Speaking of satire, Mui’s Capitalites leans heavily into its goal of holding up a mirror to Southeast Asian representation in media, such as Crazy Rich Asians and Singapore Social, which they feel missed the mark of representing reality by a huge margin. They saw an opportunity in the cracks of those premises to tell emotionally resonant stories.

Capitalites is a GM-less, rules-light system where players take on the role of Asian young adults trying to “find out who they are and get their shit together” against the backdrop of a metropolitan city. “As I researched the lives of the people in the show, I realised that they were in fact very real people with very real feelings and lives,” Mui said. “I decided to deliberately draw directly from my own life and the lives of my peers [...] identifying the variety of differences and commonalities we fell under.”

Moves in Navathem's End can be used in and out of combat to influence situations well beyond the battlefield.

In the course of reporting this piece, I asked each of the designers about the difficulty of translating the experience of being Southeast Asian to the tabletop, especially when they knew players might struggle to approach the games’ influences thoughtfully.

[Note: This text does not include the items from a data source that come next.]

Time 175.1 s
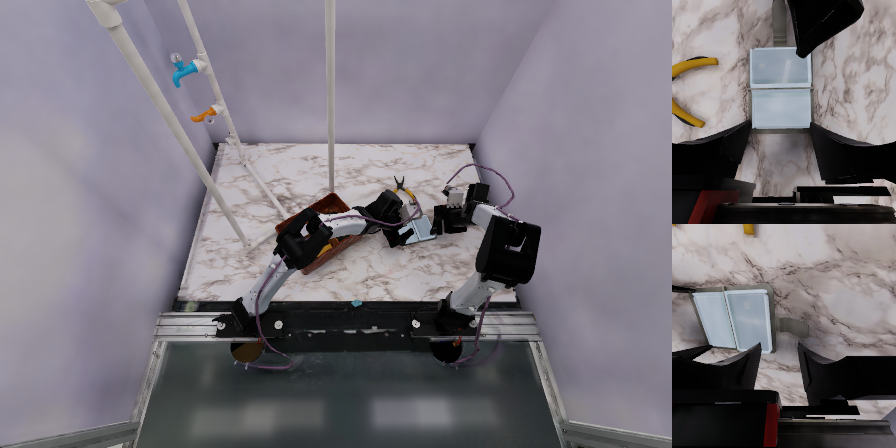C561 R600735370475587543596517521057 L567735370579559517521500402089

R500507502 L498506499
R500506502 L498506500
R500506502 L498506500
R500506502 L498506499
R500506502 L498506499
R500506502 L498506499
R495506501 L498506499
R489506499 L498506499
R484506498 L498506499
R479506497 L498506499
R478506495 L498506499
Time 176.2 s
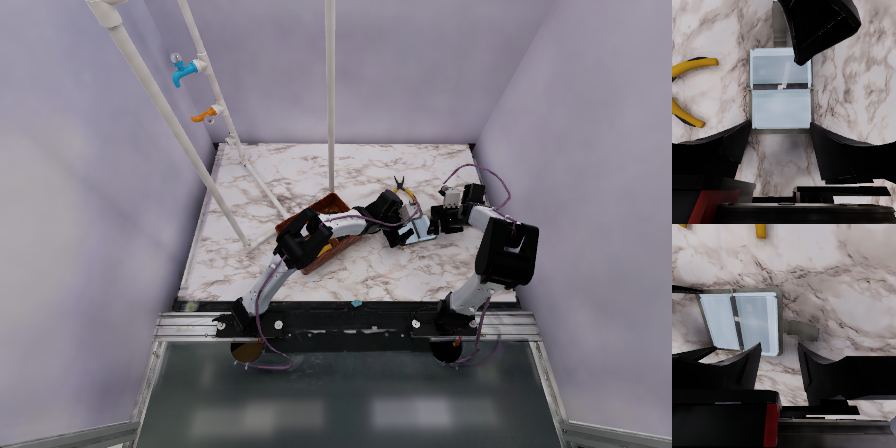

The answers revealed a point of frustration and a blind spot in my own understanding: the Southeast Asian experience is not a resource to be traded or alchemised for others’ enjoyment.

Punzalan explained all of theirs and Posadas’ games reject the notion that even the Southeast Asian experience can be generalised. The world of Navathem exists for players to discover and interpret in their own way.

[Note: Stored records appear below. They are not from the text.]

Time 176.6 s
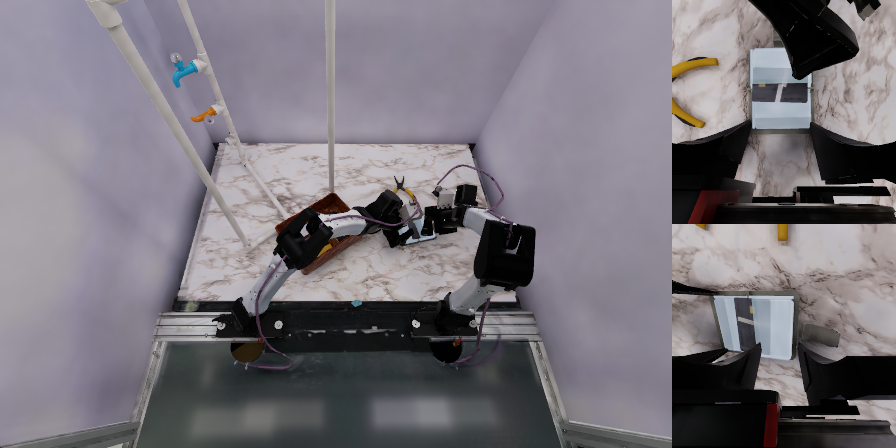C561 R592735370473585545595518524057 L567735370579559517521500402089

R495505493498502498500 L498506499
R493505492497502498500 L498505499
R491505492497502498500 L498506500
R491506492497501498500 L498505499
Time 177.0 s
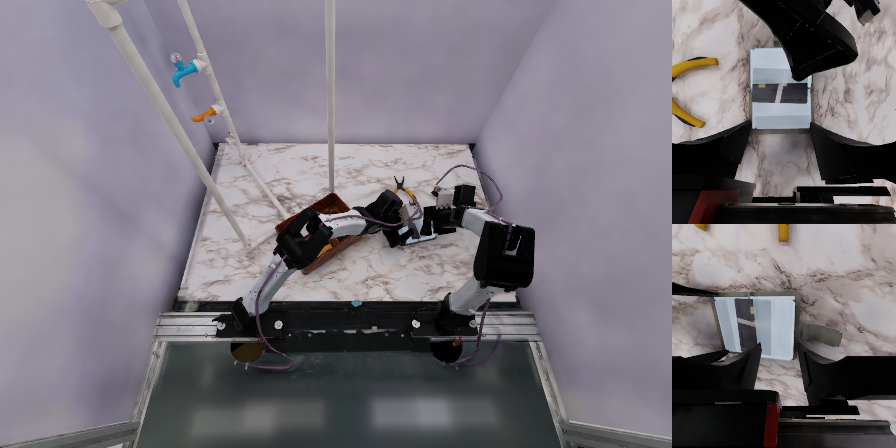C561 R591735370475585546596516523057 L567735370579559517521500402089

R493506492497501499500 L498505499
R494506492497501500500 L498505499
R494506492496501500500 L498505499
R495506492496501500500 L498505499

“Our identities as Filipinos and the experiences we carry from our lived narratives - queer in a hyper-Catholic context that believes we should be dead, femme or femme-seeming in a cishet man's world, based in one of the most congested metropolises in the world where violence is a way of life, and hailing from a four-times-colonised archipelago now buckling under a new dictatorship - shine through in Navathem,” they said.

Our identities as Filipinos and the experiences we carry from our lived narratives shine through in Navathem.

Mui spoke of the pressure to hit certain cultural touchstones simply because the game was created by someone from one of Asia’s dozens of countries. “I think there's a very predominant and unhealthy expectation for an ‘Asian’ piece of work to revolve around cultural aesthetics or our histories,” they said.

“If I'm going to make a ‘Malaysian Chinese board game’ it's going to involve some degree of cultural exchange where I share a cooking method or a family tradition in the form of a game. While that's very valid and cool, it is not something about my experience that I feel like sharing because it does not accurately reflect what my life is actually like.”

Mui’s life, and the life of many of their friends, is “defined by stuff like social media, cafe hopping, investment banking, dating apps, digital startups and all that real life bullshit”. They want to be able to create and share experiences that explore their version of “normal” because it’s just as valid and worth exploring as anyone else’s - and it might lead some to confront uncomfortable truths about their own definitions.

All three games will be offered as part of the Our Shores Kickstarter and support the designers’ effort to expand the project into the larger zine. The campaign will run through February 19th and a digital copy can be purchased for $35 (£26).